As the city of New Orleans and Tulane University recover from the largest natural disaster in U.S. history, the gift enhances The Latin American Library’s historically preeminent role in the acquisition and preservation of documentation from and about Latin America and making them accessible locally, nationally and to the international academic community. The establishment of the Richard E. Greenleaf Fund and Fellowship continues this tradition by strengthening the ties between the library and the international scholarly community and ensuring the continuation of this legacy for future generations.

Until his retirement in 1998, Dr. Greenleaf served as the France Vinton Scholes Professor of Colonial Latin American History, and as the Director of the Center for Latin American Studies at Tulane University. He also served as Chair of the Department of History. Dr. Greenleaf grew up in Albuquerque, New Mexico, and took his Bachelors, Masters and Doctoral degrees at the University of New Mexico, where he studied under the dean of Inquisition scholars, France V. Scholes. Dr. Greenleaf's doctoral dissertation, "Zumárraga and the Mexican Inquisition 1536-1543," served as the basis for his many excellent publications on the history of the Holy Office of the Inquisition in Latin America.

Dr. Greenleaf has authored eleven major scholarly books, served as co-author of, or contributor to seventeen others, and published almost four dozen articles in the field of Latin American and New Mexico history. He has been the recipient of many distinguished awards, among them the Silver Medal, the Sahagún Prize (Mexican National History Award), and the Serra Award of the Academy of American Franciscan History for Distinguished Scholarship in Colonial Latin American History. In his long and distinguished teaching career in New Mexico, Mexico City and New Orleans, Dr. Greenleaf has served as mentor to 34 doctoral students at Tulane, and countless masters and undergraduate students.
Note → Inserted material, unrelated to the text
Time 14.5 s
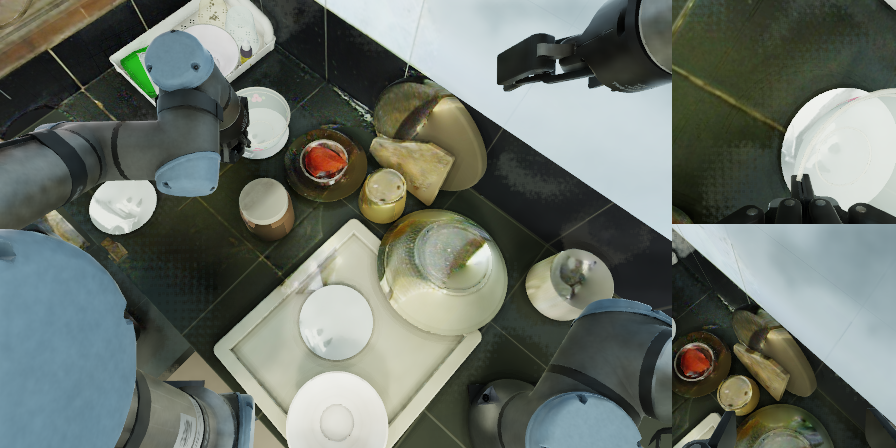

The Latin American Library at Tulane University is among the world's foremost collections of research materials from and about the region. Established in 1924 by the predecessor of Tulane’s Middle American Research Institute, the collection is comprised of more than 420,000 volumes and is one of the most comprehensive of its kind. In addition to unique holdings of rare books, manuscripts, and a photographic archive with some of the earliest examples of photography in the region, The Latin American Library's special collections include original Mesoamerican codices dating from the sixteenth century and beyond, historic newspapers, 4,000 maps and broadsides, over 2,000 rubbings of Mayan stellae by Merle Greene Robertson, and unique designs by William Spratling and other representatives of the Taxco silver renaissance in the early twentieth century.